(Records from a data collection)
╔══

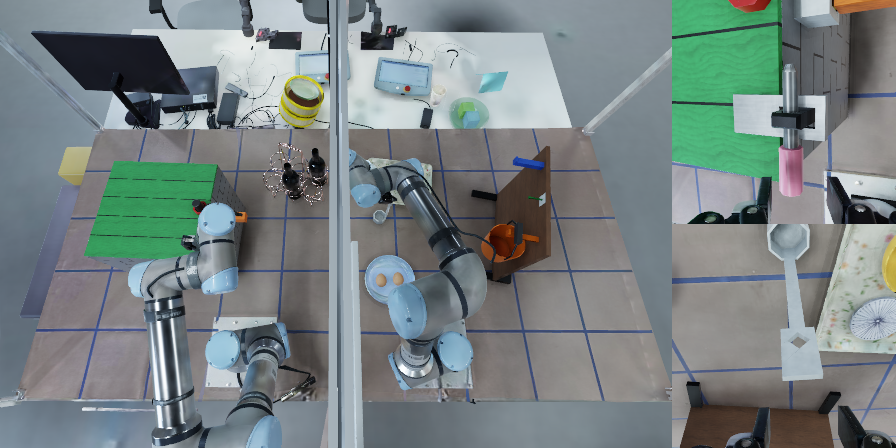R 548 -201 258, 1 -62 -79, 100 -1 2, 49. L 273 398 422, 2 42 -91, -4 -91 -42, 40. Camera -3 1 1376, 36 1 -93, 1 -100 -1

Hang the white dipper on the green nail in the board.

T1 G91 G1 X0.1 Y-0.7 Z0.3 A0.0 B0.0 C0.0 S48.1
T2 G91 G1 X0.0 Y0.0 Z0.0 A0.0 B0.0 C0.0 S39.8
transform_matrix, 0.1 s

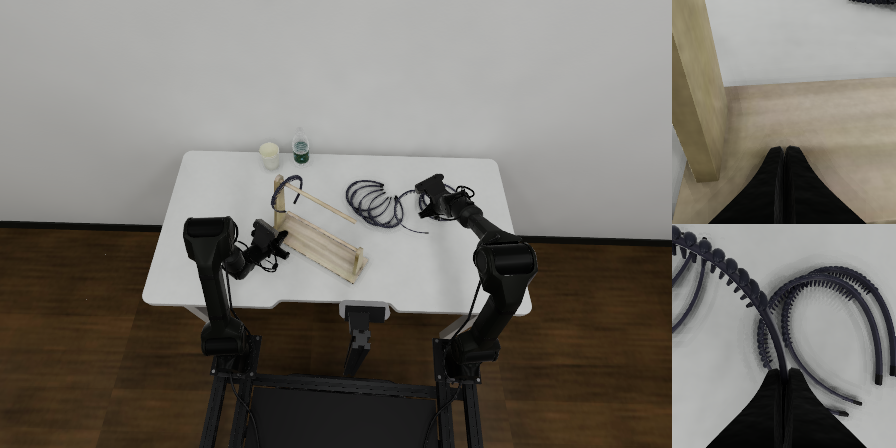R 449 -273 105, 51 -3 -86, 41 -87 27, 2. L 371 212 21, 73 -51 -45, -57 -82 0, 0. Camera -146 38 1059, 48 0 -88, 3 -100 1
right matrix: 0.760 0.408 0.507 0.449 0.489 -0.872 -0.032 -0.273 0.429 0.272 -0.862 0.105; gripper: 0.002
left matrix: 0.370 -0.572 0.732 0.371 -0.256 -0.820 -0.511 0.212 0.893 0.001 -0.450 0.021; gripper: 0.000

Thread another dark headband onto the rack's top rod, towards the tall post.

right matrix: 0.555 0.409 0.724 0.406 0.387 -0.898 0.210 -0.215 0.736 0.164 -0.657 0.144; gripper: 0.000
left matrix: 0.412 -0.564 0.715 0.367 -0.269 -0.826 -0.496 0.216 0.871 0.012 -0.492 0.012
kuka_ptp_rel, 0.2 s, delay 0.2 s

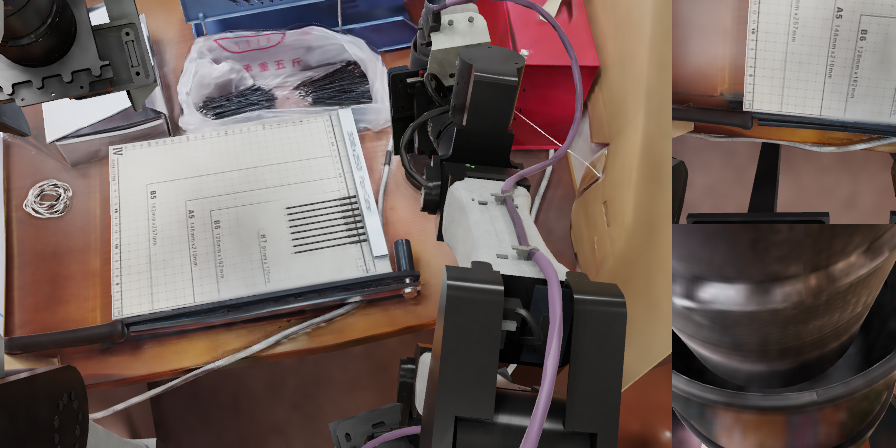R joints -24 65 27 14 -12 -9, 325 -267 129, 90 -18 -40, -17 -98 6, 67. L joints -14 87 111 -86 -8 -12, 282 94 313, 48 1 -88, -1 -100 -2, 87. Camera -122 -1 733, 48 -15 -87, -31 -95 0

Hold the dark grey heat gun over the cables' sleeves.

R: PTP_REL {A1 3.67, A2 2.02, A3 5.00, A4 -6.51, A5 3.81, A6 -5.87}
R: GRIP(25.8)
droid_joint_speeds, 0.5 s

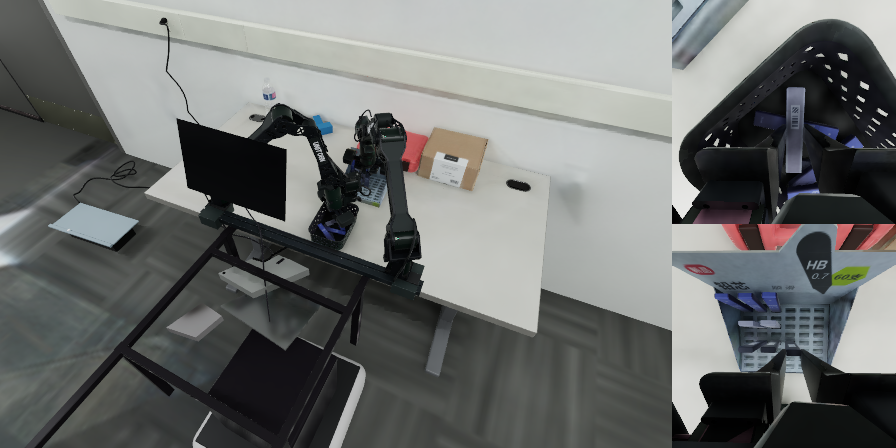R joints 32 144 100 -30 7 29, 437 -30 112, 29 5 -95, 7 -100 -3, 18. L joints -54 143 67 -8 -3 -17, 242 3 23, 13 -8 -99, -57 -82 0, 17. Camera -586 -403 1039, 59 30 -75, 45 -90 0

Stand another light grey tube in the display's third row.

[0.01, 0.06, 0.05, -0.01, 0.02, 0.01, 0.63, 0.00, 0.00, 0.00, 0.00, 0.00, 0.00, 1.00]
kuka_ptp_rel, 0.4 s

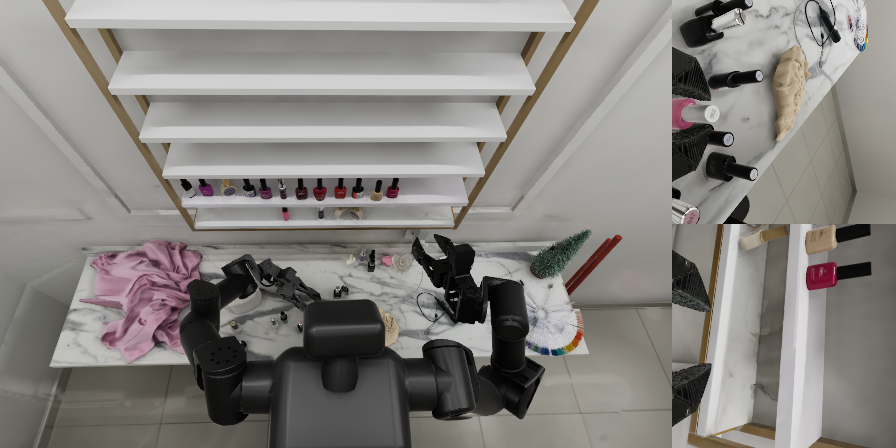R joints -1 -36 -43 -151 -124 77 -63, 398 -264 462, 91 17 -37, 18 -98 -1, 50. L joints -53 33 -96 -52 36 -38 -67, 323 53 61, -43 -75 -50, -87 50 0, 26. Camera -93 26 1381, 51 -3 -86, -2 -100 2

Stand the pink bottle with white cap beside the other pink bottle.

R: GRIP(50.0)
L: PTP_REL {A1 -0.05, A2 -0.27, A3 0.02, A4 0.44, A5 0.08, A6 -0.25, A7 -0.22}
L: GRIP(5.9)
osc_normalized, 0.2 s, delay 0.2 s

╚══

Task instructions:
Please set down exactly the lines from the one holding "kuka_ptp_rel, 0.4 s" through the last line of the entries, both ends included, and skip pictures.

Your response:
kuka_ptp_rel, 0.4 s

R joints -1 -36 -43 -151 -124 77 -63, 398 -264 462, 91 17 -37, 18 -98 -1, 50. L joints -53 33 -96 -52 36 -38 -67, 323 53 61, -43 -75 -50, -87 50 0, 26. Camera -93 26 1381, 51 -3 -86, -2 -100 2

Stand the pink bottle with white cap beside the other pink bottle.

R: GRIP(50.0)
L: PTP_REL {A1 -0.05, A2 -0.27, A3 0.02, A4 0.44, A5 0.08, A6 -0.25, A7 -0.22}
L: GRIP(5.9)
osc_normalized, 0.2 s, delay 0.2 s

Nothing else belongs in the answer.